Thursday, June 5, 2014

Back to Square One

Josephine had a very rough morning.  When Michael and I arrived back at the hospital at 7:30 a.m., three to four nurses were in the middle of intervening for another drop in blood pressure.  Josephine looked a bit pale and was unmoving because of the paralytic (which they explained was given so that she could completely relax and they could do all of the work for her.)  A few of the stitches in the middle of her chest had come loose and were covered by a piece of gauze spotted with blood.  The right side of her abdomen where the chest tube had previously been removed was bruised and swollen. Needless to say, to see her this way was upsetting...particularly when she had been moving and responsive less than 12 hours prior.

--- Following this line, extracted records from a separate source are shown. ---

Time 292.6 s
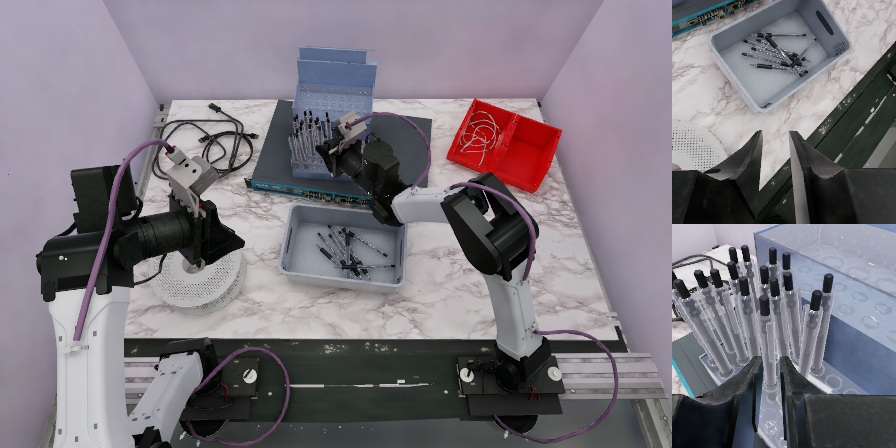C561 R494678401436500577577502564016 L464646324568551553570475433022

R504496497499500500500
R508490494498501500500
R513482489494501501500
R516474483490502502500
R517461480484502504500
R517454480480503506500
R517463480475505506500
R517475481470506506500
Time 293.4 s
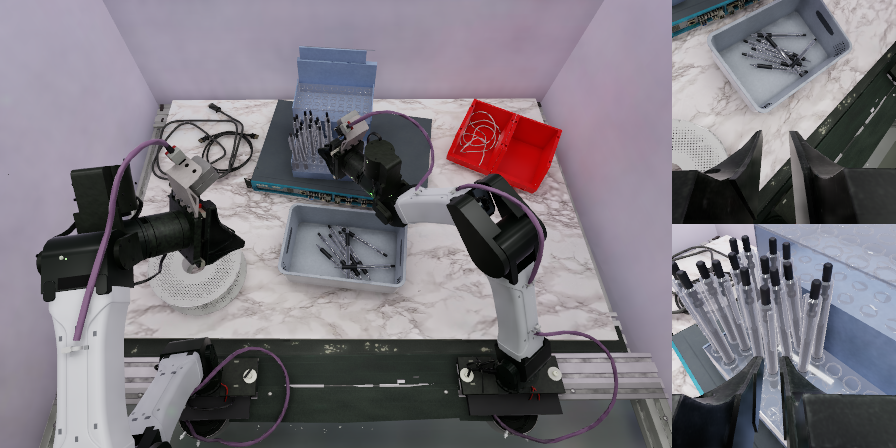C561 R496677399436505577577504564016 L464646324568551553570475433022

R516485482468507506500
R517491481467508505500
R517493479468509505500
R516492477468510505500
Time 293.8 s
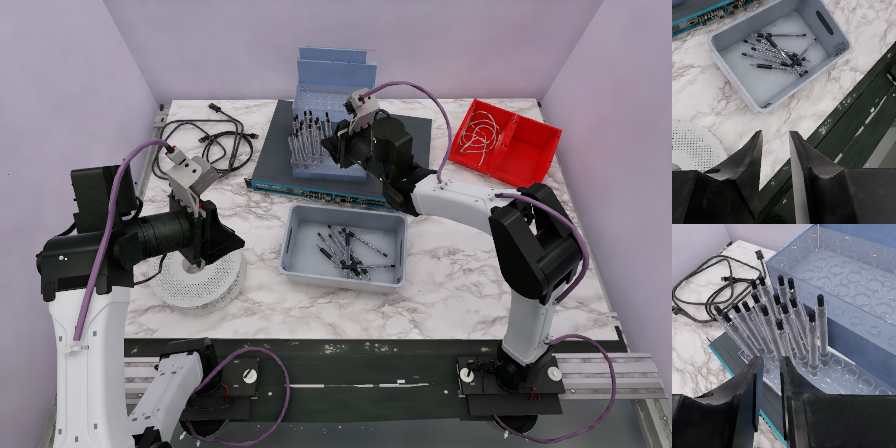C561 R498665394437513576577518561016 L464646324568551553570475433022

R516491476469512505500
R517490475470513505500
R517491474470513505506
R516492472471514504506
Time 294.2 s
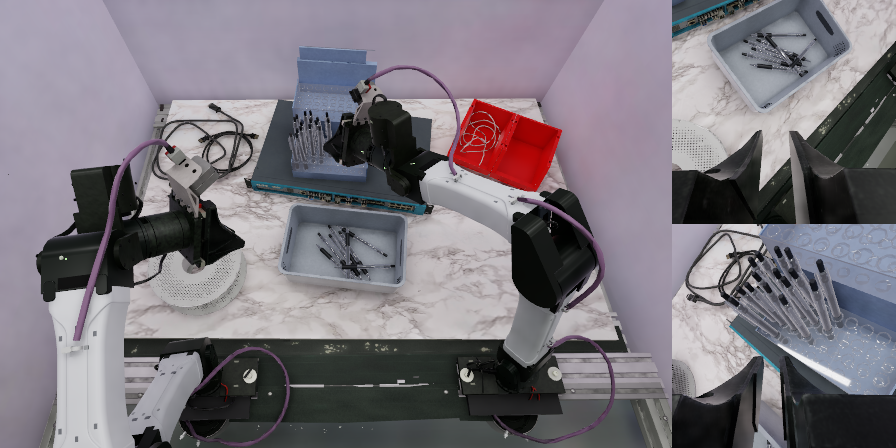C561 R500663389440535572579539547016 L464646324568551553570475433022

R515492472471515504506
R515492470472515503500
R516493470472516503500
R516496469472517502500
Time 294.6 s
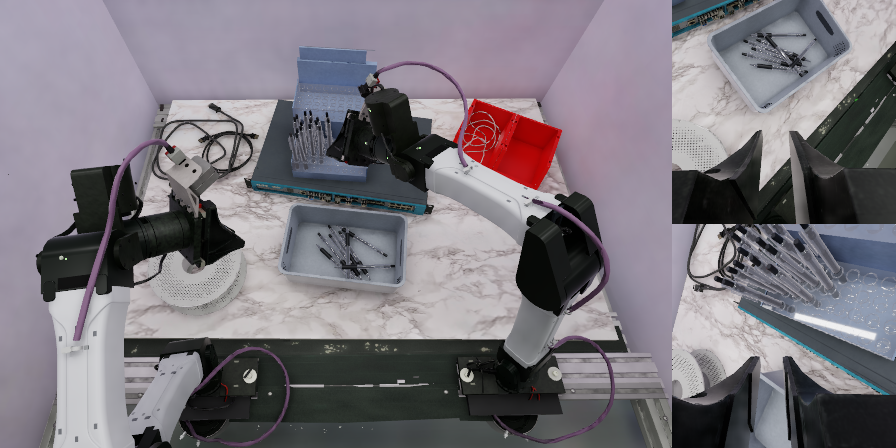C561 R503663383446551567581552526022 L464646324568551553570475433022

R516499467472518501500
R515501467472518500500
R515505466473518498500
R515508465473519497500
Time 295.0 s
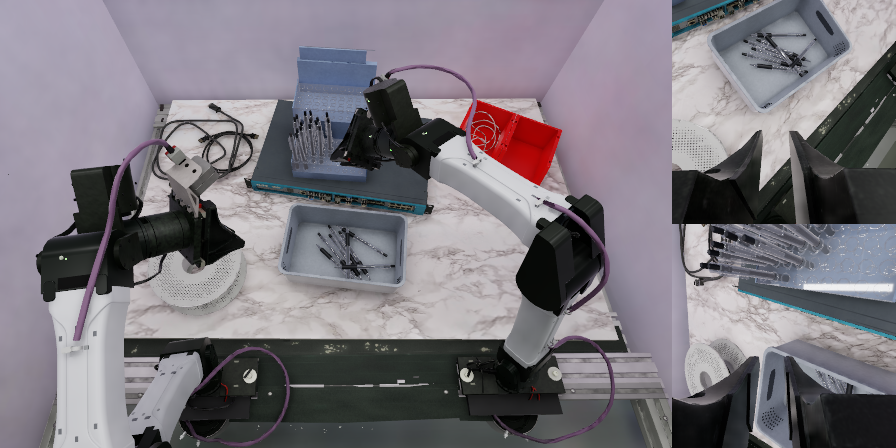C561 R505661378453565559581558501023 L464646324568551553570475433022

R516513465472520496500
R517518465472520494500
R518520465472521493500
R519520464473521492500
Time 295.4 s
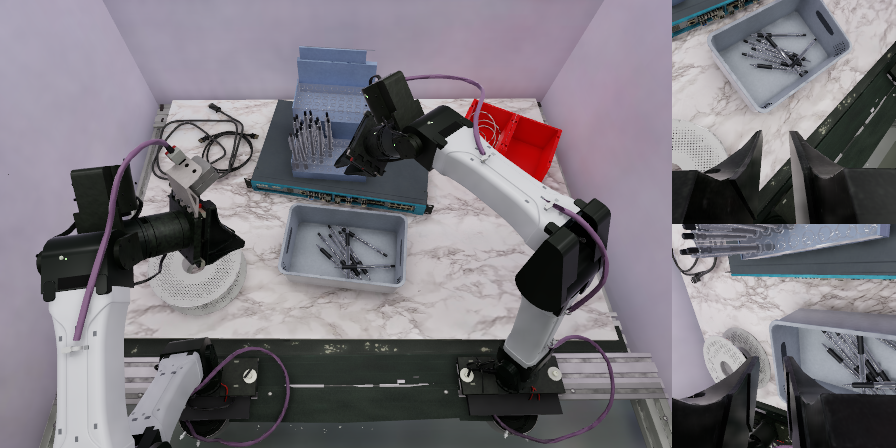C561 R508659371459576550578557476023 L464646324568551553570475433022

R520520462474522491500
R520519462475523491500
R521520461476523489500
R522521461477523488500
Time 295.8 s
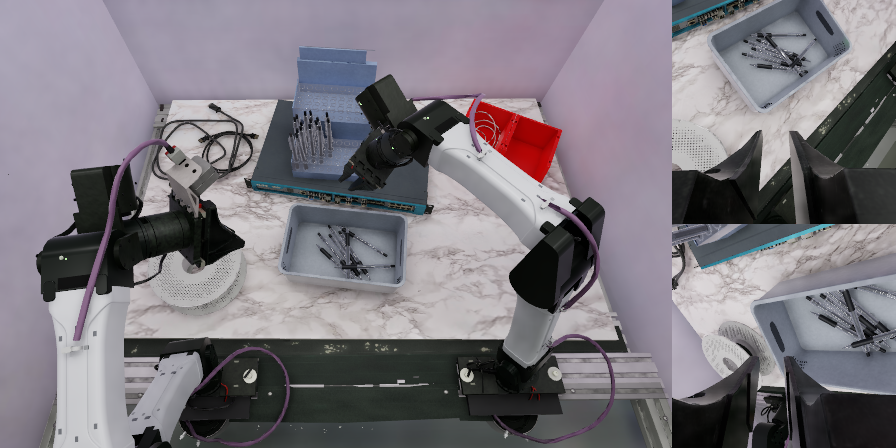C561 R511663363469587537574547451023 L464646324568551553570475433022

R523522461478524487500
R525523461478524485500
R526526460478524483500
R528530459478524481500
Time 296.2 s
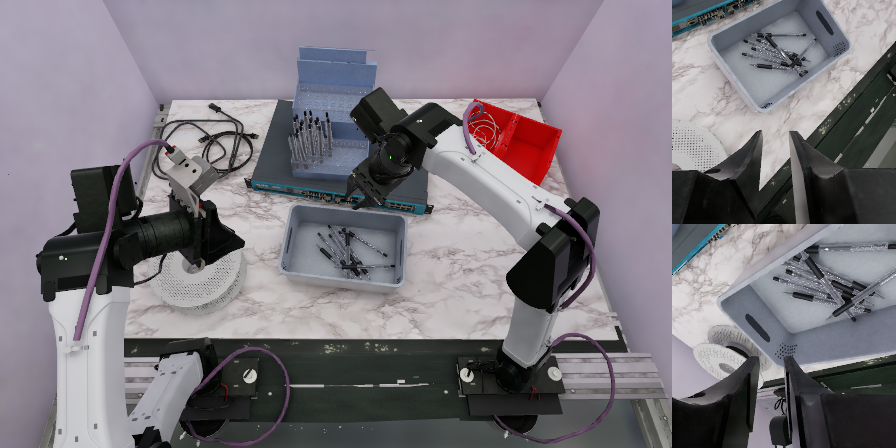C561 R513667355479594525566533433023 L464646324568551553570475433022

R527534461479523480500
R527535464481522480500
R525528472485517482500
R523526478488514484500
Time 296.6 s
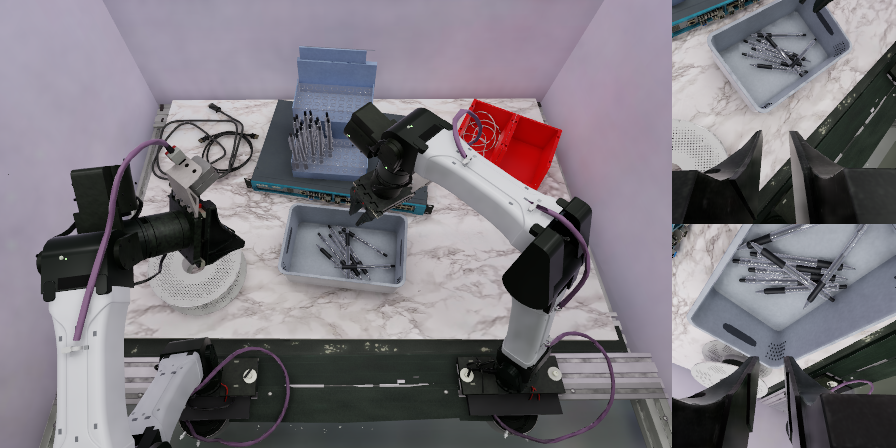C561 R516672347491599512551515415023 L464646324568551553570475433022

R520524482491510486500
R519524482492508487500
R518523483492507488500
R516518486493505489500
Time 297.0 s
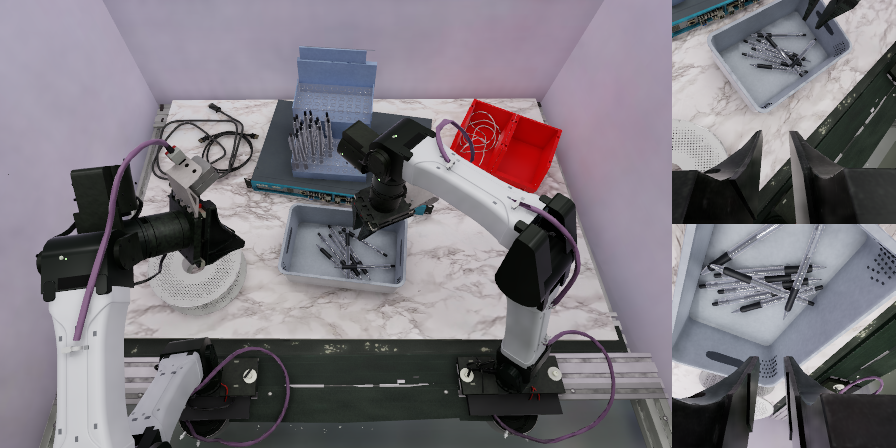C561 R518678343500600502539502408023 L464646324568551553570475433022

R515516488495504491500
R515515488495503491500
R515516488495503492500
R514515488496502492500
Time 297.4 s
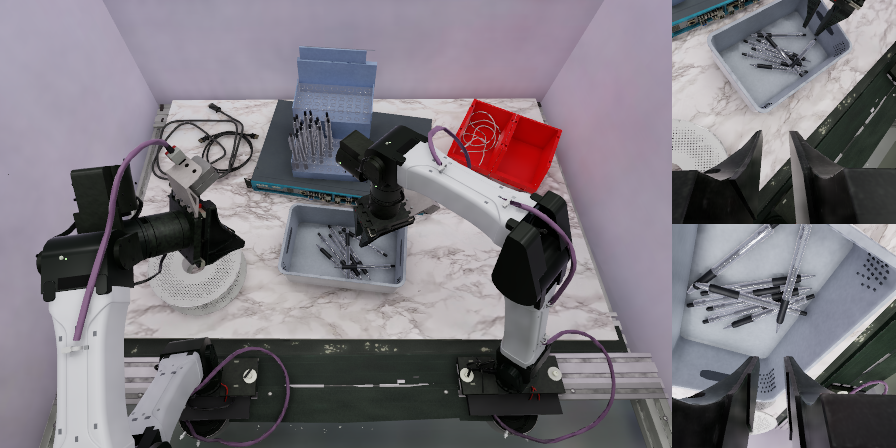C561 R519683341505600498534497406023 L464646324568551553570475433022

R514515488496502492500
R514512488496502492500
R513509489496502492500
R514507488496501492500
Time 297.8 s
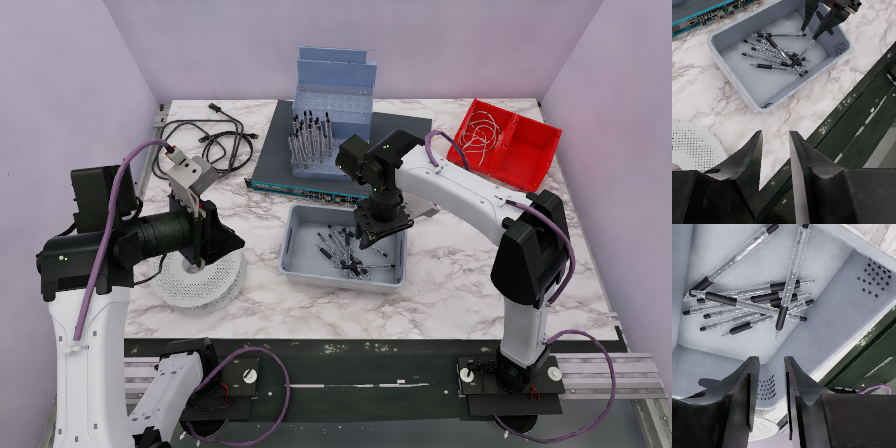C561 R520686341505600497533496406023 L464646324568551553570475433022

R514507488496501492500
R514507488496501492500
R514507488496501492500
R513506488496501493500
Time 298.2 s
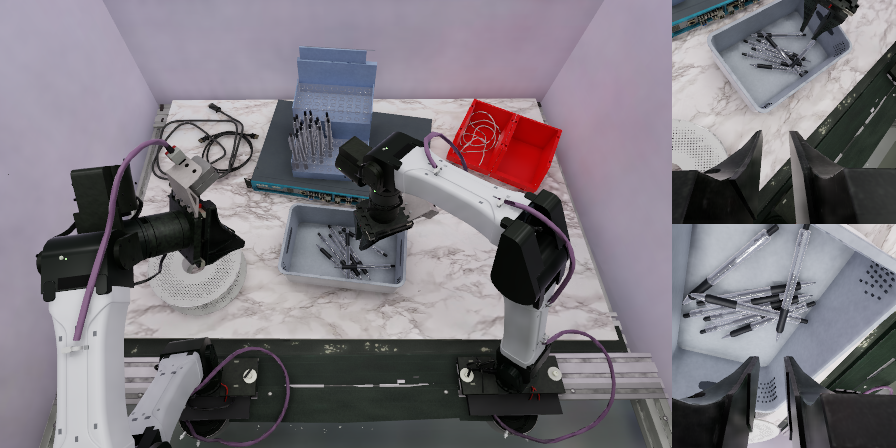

As we waited for them to stabilize her, it became evident that things were not improving.  Pretty soon more nurses entered the room, followed by doctors.  Josephine was now surrounded on all sides, waiting for blood to be delivered from the hospital pharmacy to compensate for her low hemoglobin.  (The acceptable level, we later learned, is 14 - 15.  Josephine was at an 8.)  For the first time since Josephine's treatment began, the Attending Fellow turned to us and said she was "worried", her thoughts amended only a few minutes later to "very worried".  Soon after, Dr. Forbess entered the room.  He took a quick look at Josephine, glanced at her stats and decisively announced, "It's not what you think.  I'm going to fix this."  Michael and I were then escorted from the room as they prepared it and Josephine for emergency surgery.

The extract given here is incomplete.